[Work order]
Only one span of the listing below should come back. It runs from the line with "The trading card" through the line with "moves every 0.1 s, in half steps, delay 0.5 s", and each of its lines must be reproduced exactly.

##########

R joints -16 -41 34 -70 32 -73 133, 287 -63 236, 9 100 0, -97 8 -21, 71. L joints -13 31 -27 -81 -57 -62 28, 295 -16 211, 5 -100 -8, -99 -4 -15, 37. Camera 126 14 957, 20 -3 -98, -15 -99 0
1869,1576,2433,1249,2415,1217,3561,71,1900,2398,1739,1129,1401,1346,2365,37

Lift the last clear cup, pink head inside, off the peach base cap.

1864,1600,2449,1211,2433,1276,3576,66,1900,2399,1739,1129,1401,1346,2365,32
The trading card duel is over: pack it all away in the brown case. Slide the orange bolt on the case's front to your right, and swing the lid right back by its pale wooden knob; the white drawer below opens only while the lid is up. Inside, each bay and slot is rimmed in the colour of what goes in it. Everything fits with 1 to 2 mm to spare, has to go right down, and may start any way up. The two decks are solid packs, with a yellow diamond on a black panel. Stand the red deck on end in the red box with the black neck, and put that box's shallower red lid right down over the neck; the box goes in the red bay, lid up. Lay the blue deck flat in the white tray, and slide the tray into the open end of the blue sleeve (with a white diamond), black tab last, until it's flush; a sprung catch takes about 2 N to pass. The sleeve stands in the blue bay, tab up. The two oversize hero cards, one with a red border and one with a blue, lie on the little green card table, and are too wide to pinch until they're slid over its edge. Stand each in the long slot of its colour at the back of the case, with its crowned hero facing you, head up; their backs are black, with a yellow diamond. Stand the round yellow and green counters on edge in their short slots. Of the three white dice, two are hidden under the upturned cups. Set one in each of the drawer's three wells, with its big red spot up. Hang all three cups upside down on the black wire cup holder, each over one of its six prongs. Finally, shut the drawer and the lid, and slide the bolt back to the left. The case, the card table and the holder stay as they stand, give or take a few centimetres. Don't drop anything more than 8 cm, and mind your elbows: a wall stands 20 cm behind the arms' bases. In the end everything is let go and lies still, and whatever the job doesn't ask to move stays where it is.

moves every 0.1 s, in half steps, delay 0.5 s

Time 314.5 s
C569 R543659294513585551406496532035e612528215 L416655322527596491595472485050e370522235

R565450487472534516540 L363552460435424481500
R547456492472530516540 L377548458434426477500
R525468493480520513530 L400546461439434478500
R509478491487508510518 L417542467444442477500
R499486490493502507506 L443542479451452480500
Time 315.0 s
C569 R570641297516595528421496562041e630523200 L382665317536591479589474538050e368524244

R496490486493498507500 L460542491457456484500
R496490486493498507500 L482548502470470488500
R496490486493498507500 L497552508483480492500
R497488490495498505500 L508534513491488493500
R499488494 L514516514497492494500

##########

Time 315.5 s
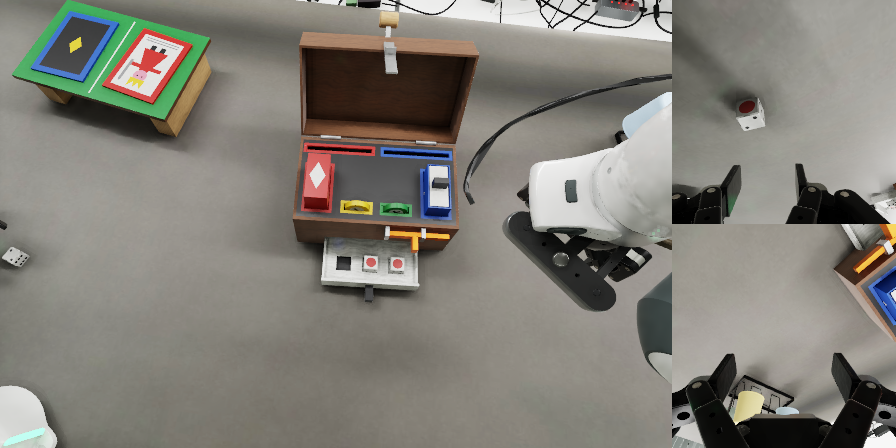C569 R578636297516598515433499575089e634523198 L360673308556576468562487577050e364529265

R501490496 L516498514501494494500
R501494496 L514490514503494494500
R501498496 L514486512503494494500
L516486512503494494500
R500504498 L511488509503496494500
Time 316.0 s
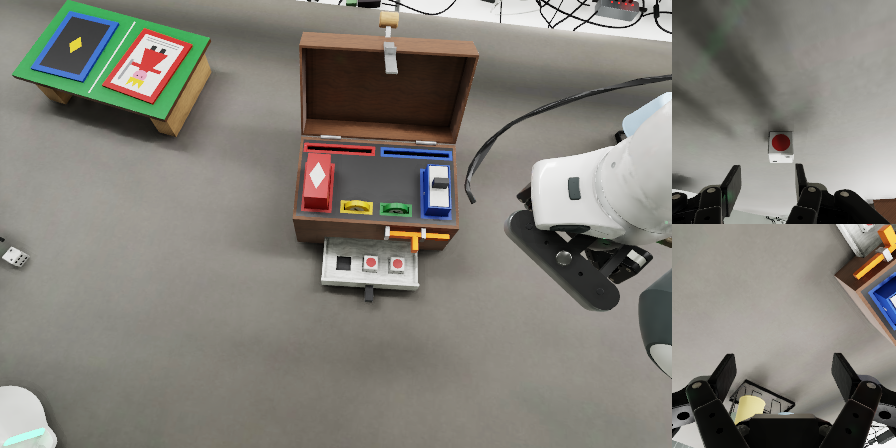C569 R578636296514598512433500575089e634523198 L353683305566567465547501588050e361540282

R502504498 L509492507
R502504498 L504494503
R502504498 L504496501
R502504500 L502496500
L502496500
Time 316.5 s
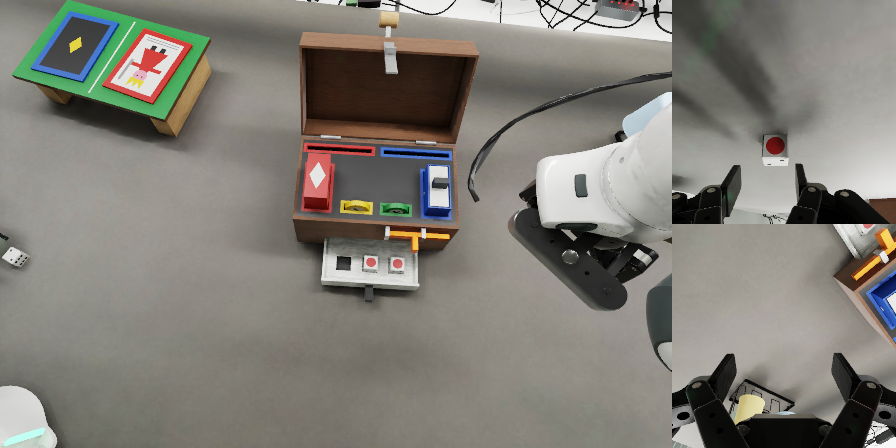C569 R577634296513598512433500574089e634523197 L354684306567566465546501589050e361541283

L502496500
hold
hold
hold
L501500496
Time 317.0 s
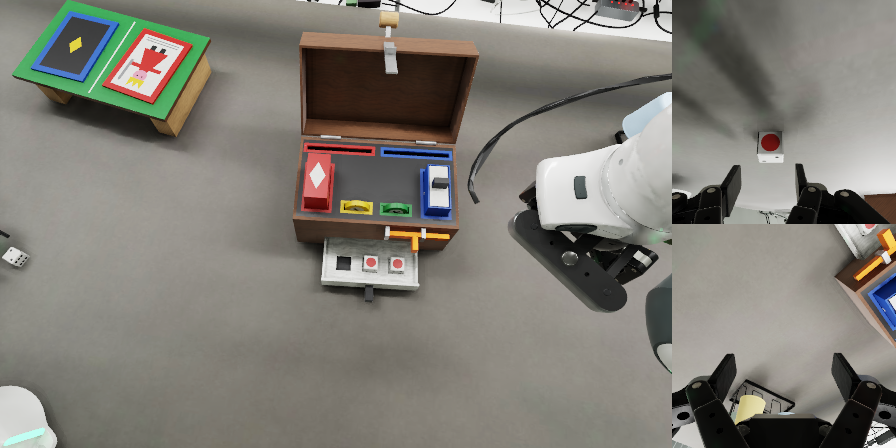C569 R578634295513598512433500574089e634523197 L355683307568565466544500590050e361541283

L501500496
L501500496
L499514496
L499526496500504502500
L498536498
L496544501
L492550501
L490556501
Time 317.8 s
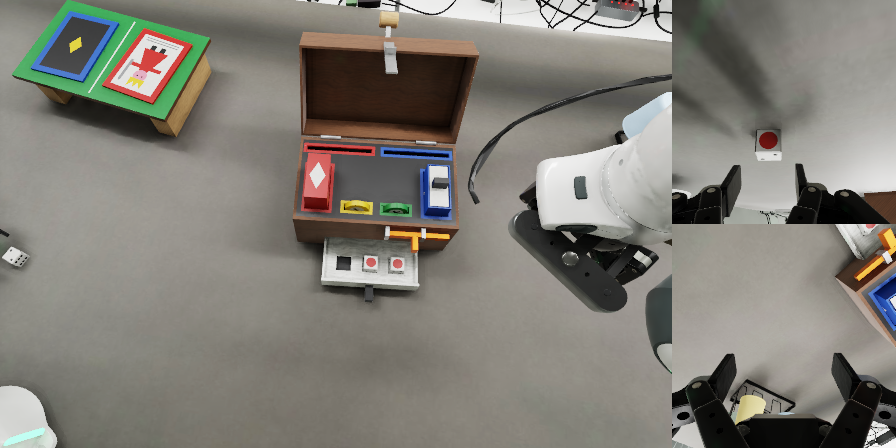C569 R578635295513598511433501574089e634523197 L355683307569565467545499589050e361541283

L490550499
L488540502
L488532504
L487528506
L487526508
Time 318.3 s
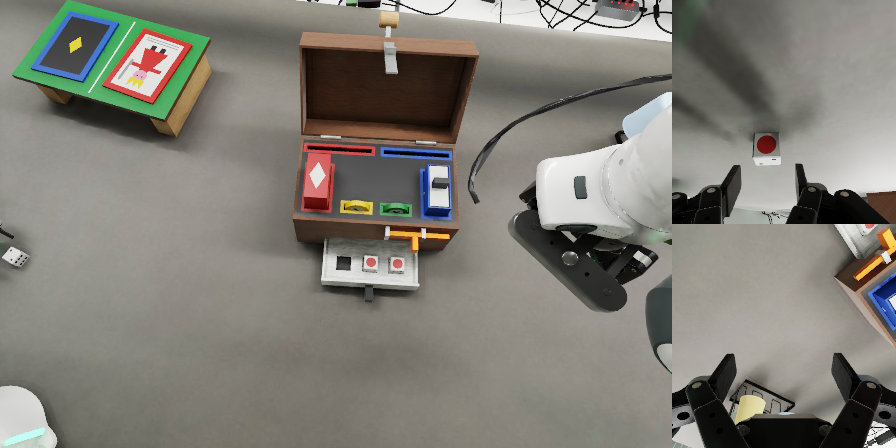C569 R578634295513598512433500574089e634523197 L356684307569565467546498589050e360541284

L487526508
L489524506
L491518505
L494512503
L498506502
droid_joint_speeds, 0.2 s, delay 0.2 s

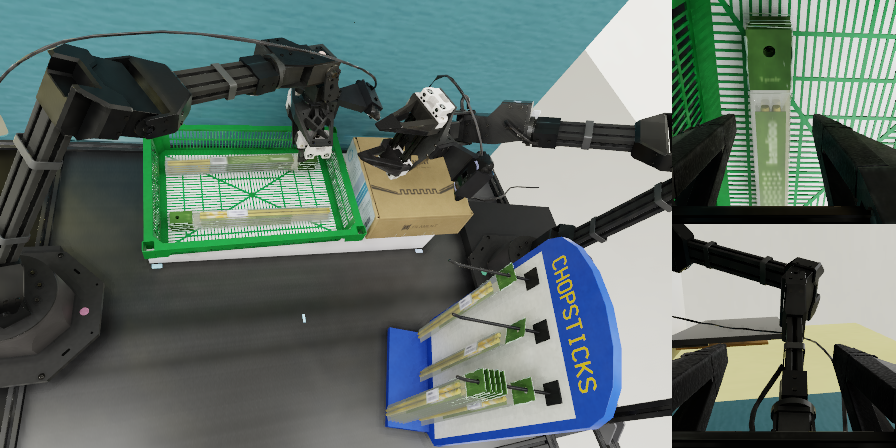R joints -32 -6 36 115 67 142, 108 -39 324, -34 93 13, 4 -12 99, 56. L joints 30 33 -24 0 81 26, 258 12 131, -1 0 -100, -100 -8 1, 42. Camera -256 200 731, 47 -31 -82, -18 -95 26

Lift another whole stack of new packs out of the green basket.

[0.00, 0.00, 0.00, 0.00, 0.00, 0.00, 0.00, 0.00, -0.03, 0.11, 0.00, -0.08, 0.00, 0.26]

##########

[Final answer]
The trading card duel is over: pack it all away in the brown case. Slide the orange bolt on the case's front to your right, and swing the lid right back by its pale wooden knob; the white drawer below opens only while the lid is up. Inside, each bay and slot is rimmed in the colour of what goes in it. Everything fits with 1 to 2 mm to spare, has to go right down, and may start any way up. The two decks are solid packs, with a yellow diamond on a black panel. Stand the red deck on end in the red box with the black neck, and put that box's shallower red lid right down over the neck; the box goes in the red bay, lid up. Lay the blue deck flat in the white tray, and slide the tray into the open end of the blue sleeve (with a white diamond), black tab last, until it's flush; a sprung catch takes about 2 N to pass. The sleeve stands in the blue bay, tab up. The two oversize hero cards, one with a red border and one with a blue, lie on the little green card table, and are too wide to pinch until they're slid over its edge. Stand each in the long slot of its colour at the back of the case, with its crowned hero facing you, head up; their backs are black, with a yellow diamond. Stand the round yellow and green counters on edge in their short slots. Of the three white dice, two are hidden under the upturned cups. Set one in each of the drawer's three wells, with its big red spot up. Hang all three cups upside down on the black wire cup holder, each over one of its six prongs. Finally, shut the drawer and the lid, and slide the bolt back to the left. The case, the card table and the holder stay as they stand, give or take a few centimetres. Don't drop anything more than 8 cm, and mind your elbows: a wall stands 20 cm behind the arms' bases. In the end everything is let go and lies still, and whatever the job doesn't ask to move stays where it is.

moves every 0.1 s, in half steps, delay 0.5 s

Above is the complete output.